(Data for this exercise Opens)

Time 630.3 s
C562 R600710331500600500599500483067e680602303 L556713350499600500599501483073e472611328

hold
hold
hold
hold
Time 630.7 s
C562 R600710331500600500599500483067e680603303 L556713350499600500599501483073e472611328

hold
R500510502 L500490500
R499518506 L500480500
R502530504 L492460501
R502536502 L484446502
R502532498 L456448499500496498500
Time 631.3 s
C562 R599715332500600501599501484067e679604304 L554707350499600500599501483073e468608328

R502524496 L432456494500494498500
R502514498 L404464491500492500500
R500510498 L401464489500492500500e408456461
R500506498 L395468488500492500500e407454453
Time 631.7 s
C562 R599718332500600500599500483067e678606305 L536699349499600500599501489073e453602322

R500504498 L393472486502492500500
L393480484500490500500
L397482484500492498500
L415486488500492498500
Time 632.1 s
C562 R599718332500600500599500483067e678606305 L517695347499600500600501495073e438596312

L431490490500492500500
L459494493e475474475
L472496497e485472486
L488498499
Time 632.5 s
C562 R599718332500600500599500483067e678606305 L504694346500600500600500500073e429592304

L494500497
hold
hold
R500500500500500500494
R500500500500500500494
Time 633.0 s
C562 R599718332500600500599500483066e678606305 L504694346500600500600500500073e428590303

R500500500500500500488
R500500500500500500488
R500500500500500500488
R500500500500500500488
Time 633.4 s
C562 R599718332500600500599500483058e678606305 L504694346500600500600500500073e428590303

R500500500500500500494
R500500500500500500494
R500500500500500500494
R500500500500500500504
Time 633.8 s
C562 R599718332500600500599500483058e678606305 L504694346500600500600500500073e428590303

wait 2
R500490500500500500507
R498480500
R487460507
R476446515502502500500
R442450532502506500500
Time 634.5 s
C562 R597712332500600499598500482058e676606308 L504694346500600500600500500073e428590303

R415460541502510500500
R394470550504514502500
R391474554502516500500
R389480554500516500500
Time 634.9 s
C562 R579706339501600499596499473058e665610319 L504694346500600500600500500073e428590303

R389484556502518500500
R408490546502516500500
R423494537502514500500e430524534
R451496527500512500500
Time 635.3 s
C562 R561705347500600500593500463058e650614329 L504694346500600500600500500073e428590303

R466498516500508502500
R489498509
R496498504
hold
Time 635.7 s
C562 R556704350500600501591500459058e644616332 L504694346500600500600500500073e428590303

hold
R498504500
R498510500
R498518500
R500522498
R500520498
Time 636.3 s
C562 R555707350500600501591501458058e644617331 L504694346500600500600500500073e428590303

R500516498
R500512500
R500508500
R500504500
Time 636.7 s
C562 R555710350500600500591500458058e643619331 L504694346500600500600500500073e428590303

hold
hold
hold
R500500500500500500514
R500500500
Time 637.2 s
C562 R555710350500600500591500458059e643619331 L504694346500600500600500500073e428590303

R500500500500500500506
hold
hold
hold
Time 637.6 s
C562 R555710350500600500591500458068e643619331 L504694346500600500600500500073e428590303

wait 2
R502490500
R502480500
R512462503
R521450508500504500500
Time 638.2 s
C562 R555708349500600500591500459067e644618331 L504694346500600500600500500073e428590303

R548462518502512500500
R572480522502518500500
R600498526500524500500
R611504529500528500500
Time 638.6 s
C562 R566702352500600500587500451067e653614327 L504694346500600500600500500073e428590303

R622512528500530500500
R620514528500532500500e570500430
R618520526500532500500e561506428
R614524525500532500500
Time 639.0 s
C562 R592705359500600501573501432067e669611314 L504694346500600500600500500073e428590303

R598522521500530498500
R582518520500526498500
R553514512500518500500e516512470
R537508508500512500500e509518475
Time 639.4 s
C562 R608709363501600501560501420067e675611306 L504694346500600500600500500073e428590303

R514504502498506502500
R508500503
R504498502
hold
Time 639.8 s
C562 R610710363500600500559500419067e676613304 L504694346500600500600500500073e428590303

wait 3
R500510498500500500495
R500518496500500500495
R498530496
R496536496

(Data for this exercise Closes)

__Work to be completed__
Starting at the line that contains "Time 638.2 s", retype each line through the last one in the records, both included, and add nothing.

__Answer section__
Time 638.2 s
C562 R555708349500600500591500459067e644618331 L504694346500600500600500500073e428590303

R548462518502512500500
R572480522502518500500
R600498526500524500500
R611504529500528500500
Time 638.6 s
C562 R566702352500600500587500451067e653614327 L504694346500600500600500500073e428590303

R622512528500530500500
R620514528500532500500e570500430
R618520526500532500500e561506428
R614524525500532500500
Time 639.0 s
C562 R592705359500600501573501432067e669611314 L504694346500600500600500500073e428590303

R598522521500530498500
R582518520500526498500
R553514512500518500500e516512470
R537508508500512500500e509518475
Time 639.4 s
C562 R608709363501600501560501420067e675611306 L504694346500600500600500500073e428590303

R514504502498506502500
R508500503
R504498502
hold
Time 639.8 s
C562 R610710363500600500559500419067e676613304 L504694346500600500600500500073e428590303

wait 3
R500510498500500500495
R500518496500500500495
R498530496
R496536496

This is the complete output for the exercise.